Irene rakes up East Coast, shuts down New York
The roof of an ocean front house is destroyed by strong winds from Hurricane Irene at Cape Hatteras National Seashore in Rodanthe, North Carolina August 27, 2011. Reuters

The city that never sleeps started shutting down at midday on Saturday, with nearly all businesses except a smattering of food and liquor stores closing and public transportation coming to a halt ahead of Hurricane Irene.

With the 530 mile-wide storm moving up the East Coast unleashing winds of 85 miles per hour and due to hit New York City late on Saturday or early Sunday, Mayor Michael Bloomberg ordered an unprecedented evacuation of 370,000 people from low-lying areas.

But many appeared to defy the evacuation order. Only 1,400 people had checked into emergency shelters, and an unknown number chose instead to stay with family and friends outside the evacuation zone, Bloomberg said.

Despite the persistent warnings and ominous skies, the neighborhood around Brooklyn's Coney Island -- within the danger zone -- was calm. Parked cars lined the streets, and there was no sign of a mass exodus.

They are right, we should be evacuating, but we are not, said John Visconti, 47, who owns an auto repair business and lives on the ground floor of his building in the nearby Brighton Beach area of Brooklyn. We just want to stay home and hope for the best. We should be OK.

The evacuation zones included shiny apartment buildings in Manhattan's wealthy Battery Park City, working class Red Hook in Brooklyn and run-down public housing in Coney Island -- all neighborhoods at the water's edge.

If the neighborhood is eventually legitimately flooded, I have food and books and whiskey, said attorney Neal D'Amato, 31, who ignored Bloomberg's pleas on the TV set on a shelf above him while sipping a beer at the Red Hook Bait and Tackle shop bar.

He said he would ride out the storm in his fourth-floor apartment.

A public transit system that moves 8.5 million people per weekday shut down as a precaution, another first that left commuters to flag down yellow taxis and livery cabs that were patrolling largely deserted streets.

The network of 468 subway stations, 324 bus routes and two commuter rail lines was unlikely to be functioning when Monday morning's commute begins, Bloomberg said, and electricity in lower Manhattan including Wall Street could be out for days should the utility Consolidated Edison decide to preemptively shut off power.

The New York Stock Exchange expects a normal trading session on Monday.

One of the danger zones, the Financial District surrounding Wall Street was largely deserted, with clusters of pedestrians with suitcases hailing cabs to get to higher ground.

This is going to be a very serious storm, no matter what the track is, no matter how much it weakens. This is a life-threatening storm to people here, Bloomberg said.

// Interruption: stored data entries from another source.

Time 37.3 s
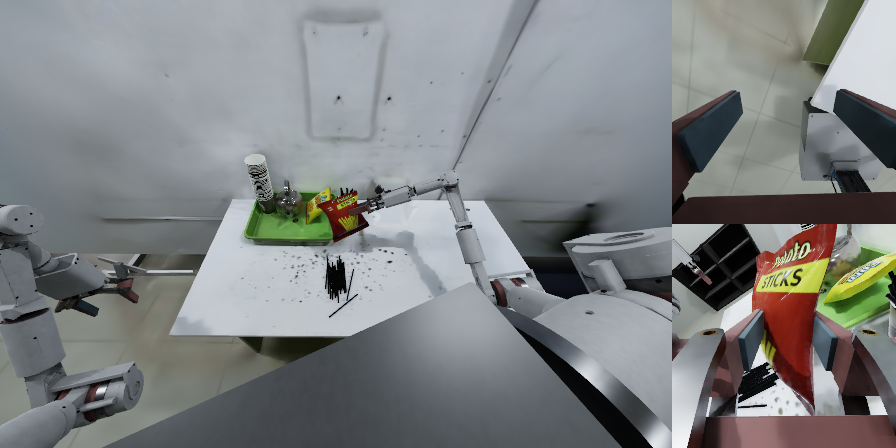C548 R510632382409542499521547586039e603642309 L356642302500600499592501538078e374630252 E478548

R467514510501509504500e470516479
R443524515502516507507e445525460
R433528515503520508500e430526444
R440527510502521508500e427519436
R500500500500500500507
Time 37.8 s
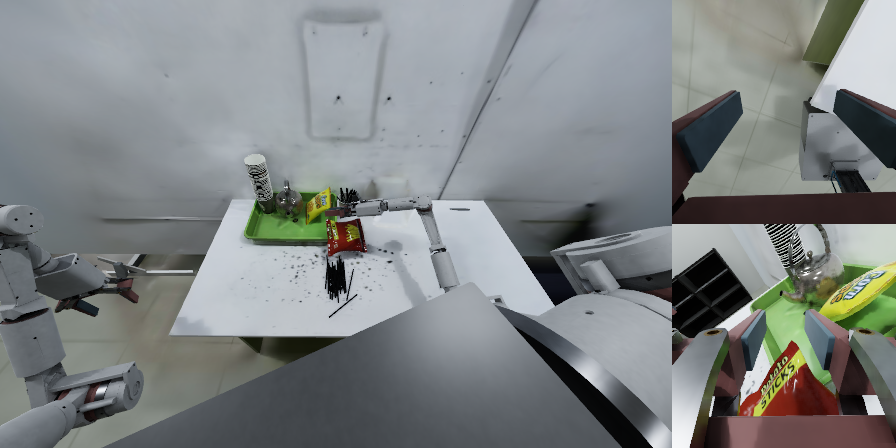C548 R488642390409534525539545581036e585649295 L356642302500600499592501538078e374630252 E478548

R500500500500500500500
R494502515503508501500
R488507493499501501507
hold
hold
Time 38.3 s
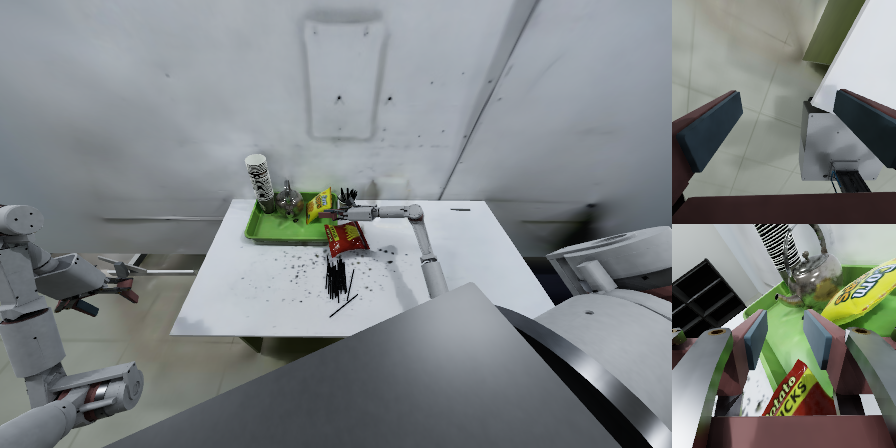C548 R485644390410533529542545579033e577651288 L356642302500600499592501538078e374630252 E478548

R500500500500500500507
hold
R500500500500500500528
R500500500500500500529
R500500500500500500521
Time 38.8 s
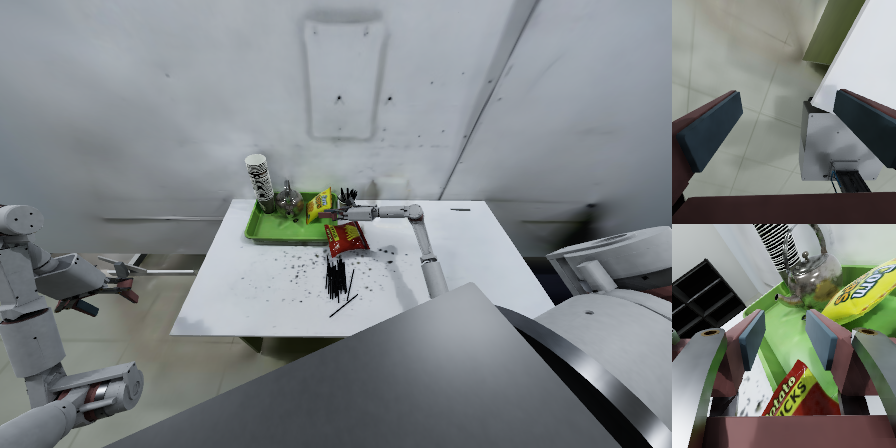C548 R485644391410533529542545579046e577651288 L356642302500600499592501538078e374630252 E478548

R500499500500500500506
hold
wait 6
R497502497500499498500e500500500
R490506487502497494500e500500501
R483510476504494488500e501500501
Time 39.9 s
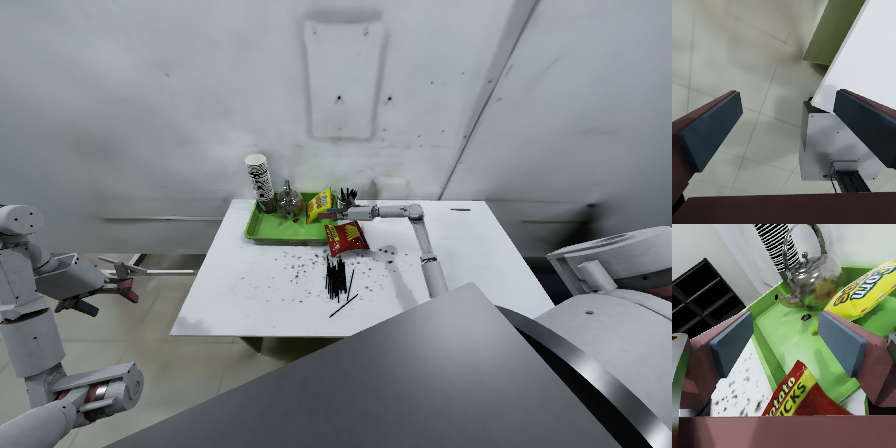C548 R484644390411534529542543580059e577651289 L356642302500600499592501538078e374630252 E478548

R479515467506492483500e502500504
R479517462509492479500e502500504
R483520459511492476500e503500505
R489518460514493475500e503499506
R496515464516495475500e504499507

Staying behind is dangerous, staying behind is foolish and it's against the law.

PLASTIC SHEETS AND SANDBAGS

Outside the W Hotel near the World Trade Center site of the September 11 attacks, Tamara Steil, 57, who is visiting from Michigan, waited for a hotel shuttle to take her to a midtown Manhattan hotel.

We were here to spend money on restaurants and bars, but all these places are closed, she said, as she shared a pack of beer with other stragglers.

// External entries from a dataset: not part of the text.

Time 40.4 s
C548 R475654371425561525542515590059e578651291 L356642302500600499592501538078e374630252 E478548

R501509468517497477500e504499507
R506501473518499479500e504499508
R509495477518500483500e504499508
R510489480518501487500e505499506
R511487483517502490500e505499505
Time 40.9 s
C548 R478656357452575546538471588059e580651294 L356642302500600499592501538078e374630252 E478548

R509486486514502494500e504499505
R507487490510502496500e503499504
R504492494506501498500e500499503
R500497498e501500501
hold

The South Street Seaport, which on a typical summer Saturday would be full of tourists, was nearly abandoned, the storefronts and restaurants boarded up or covered in plastic sheets, sandbags protecting the doors.

At the New Zealand Bar and Grille, co-owners Michelle Noble-Cassano and Diane Honeywell recruited a group of visiting firefighters from Canada, offering food and beer in exchange for their help taping shut windows before closing.

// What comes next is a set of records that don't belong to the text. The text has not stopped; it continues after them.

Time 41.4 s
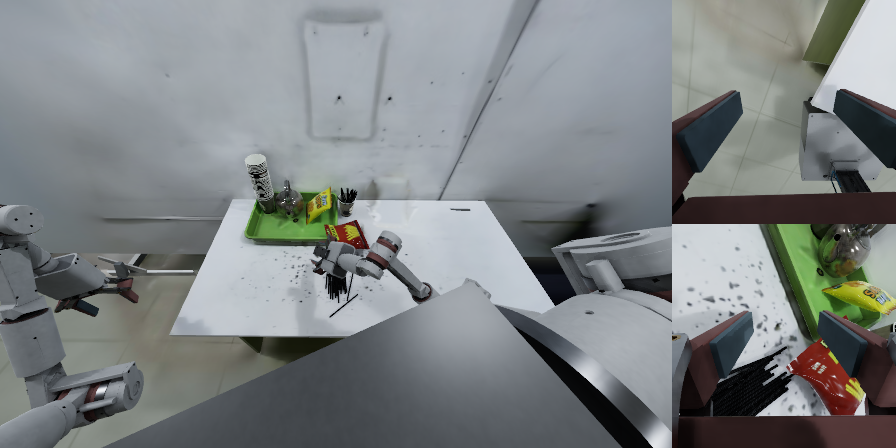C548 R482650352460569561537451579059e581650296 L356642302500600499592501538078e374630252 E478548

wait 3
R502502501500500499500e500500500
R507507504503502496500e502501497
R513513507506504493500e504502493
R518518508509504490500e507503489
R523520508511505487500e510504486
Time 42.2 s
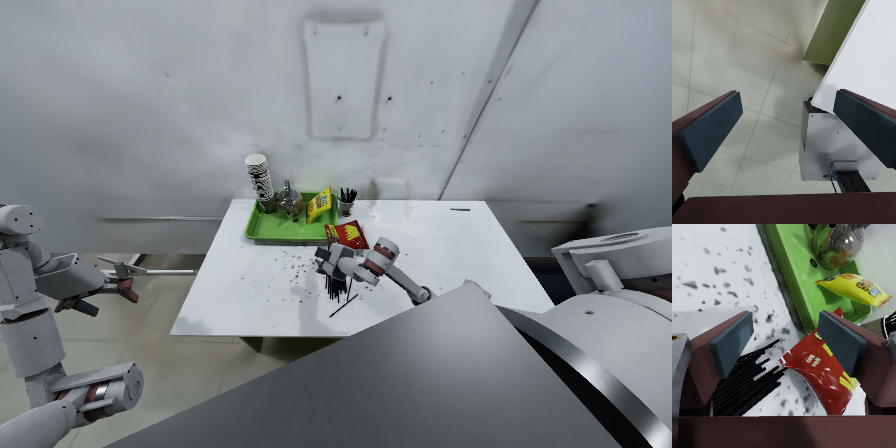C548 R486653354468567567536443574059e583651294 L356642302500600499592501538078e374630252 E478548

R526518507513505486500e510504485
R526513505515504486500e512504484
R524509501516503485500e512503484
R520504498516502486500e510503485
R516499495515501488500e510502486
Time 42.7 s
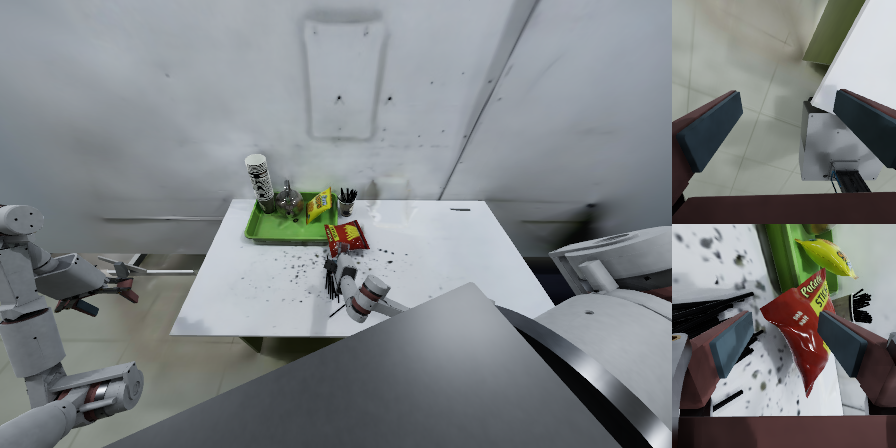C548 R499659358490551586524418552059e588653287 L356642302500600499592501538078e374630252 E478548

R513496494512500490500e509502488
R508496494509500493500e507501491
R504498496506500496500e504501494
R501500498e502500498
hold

At a Manhattan Whole Foods -- which stayed open all night on Friday -- the check-out lines extended across the store as scores of people stocked up on water, canned foods and other items, before finally closing at 10 a.m. on Saturday.

I was a little surprised that they're closing the MTA (public transportation), especially since so many people depend on it, said Jacob Varghese, 34, who bought canned food to take home.

At a Home Depot store in Manhattan, store clerks said they planned to stay open throughout the storm, but early on Saturday it had already run out of flashlights, duct tape, rope and tarps.

The greatest danger to New Yorkers was a potential tidal surge, the mayor said. Residents should prepare for power outages and flooding, he added.

This is not a joke. Your life could be in danger, he said. It isn't cute to sit there and say, 'I'm tougher than any storm.' They don't know what they're talking about.